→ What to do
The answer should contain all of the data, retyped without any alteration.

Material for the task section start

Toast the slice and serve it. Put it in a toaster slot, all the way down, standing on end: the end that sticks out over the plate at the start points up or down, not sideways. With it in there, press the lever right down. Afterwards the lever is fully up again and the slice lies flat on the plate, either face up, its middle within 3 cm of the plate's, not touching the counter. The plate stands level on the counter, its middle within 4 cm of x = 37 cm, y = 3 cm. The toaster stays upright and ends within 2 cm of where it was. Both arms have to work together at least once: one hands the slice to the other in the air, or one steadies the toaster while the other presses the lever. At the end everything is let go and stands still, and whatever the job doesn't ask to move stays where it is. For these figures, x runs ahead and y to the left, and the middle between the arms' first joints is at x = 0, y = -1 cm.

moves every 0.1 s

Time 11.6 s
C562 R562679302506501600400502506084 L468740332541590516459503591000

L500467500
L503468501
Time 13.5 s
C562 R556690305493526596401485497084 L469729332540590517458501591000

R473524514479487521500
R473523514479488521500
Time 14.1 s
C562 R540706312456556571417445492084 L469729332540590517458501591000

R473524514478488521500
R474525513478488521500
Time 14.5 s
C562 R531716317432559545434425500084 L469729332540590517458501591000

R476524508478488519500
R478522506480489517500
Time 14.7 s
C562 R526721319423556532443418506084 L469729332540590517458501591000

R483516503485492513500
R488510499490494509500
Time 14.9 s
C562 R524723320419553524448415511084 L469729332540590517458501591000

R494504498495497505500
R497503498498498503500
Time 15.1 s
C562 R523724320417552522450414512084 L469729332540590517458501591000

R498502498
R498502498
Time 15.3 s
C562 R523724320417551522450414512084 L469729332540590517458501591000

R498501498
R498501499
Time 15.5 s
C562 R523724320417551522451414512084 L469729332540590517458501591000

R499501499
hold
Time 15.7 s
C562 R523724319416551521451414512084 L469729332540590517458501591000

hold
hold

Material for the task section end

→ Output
Toast the slice and serve it. Put it in a toaster slot, all the way down, standing on end: the end that sticks out over the plate at the start points up or down, not sideways. With it in there, press the lever right down. Afterwards the lever is fully up again and the slice lies flat on the plate, either face up, its middle within 3 cm of the plate's, not touching the counter. The plate stands level on the counter, its middle within 4 cm of x = 37 cm, y = 3 cm. The toaster stays upright and ends within 2 cm of where it was. Both arms have to work together at least once: one hands the slice to the other in the air, or one steadies the toaster while the other presses the lever. At the end everything is let go and stands still, and whatever the job doesn't ask to move stays where it is. For these figures, x runs ahead and y to the left, and the middle between the arms' first joints is at x = 0, y = -1 cm.

moves every 0.1 s

Time 11.6 s
C562 R562679302506501600400502506084 L468740332541590516459503591000

L500467500
L503468501
Time 13.5 s
C562 R556690305493526596401485497084 L469729332540590517458501591000

R473524514479487521500
R473523514479488521500
Time 14.1 s
C562 R540706312456556571417445492084 L469729332540590517458501591000

R473524514478488521500
R474525513478488521500
Time 14.5 s
C562 R531716317432559545434425500084 L469729332540590517458501591000

R476524508478488519500
R478522506480489517500
Time 14.7 s
C562 R526721319423556532443418506084 L469729332540590517458501591000

R483516503485492513500
R488510499490494509500
Time 14.9 s
C562 R524723320419553524448415511084 L469729332540590517458501591000

R494504498495497505500
R497503498498498503500
Time 15.1 s
C562 R523724320417552522450414512084 L469729332540590517458501591000

R498502498
R498502498
Time 15.3 s
C562 R523724320417551522450414512084 L469729332540590517458501591000

R498501498
R498501499
Time 15.5 s
C562 R523724320417551522451414512084 L469729332540590517458501591000

R499501499
hold
Time 15.7 s
C562 R523724319416551521451414512084 L469729332540590517458501591000

hold
hold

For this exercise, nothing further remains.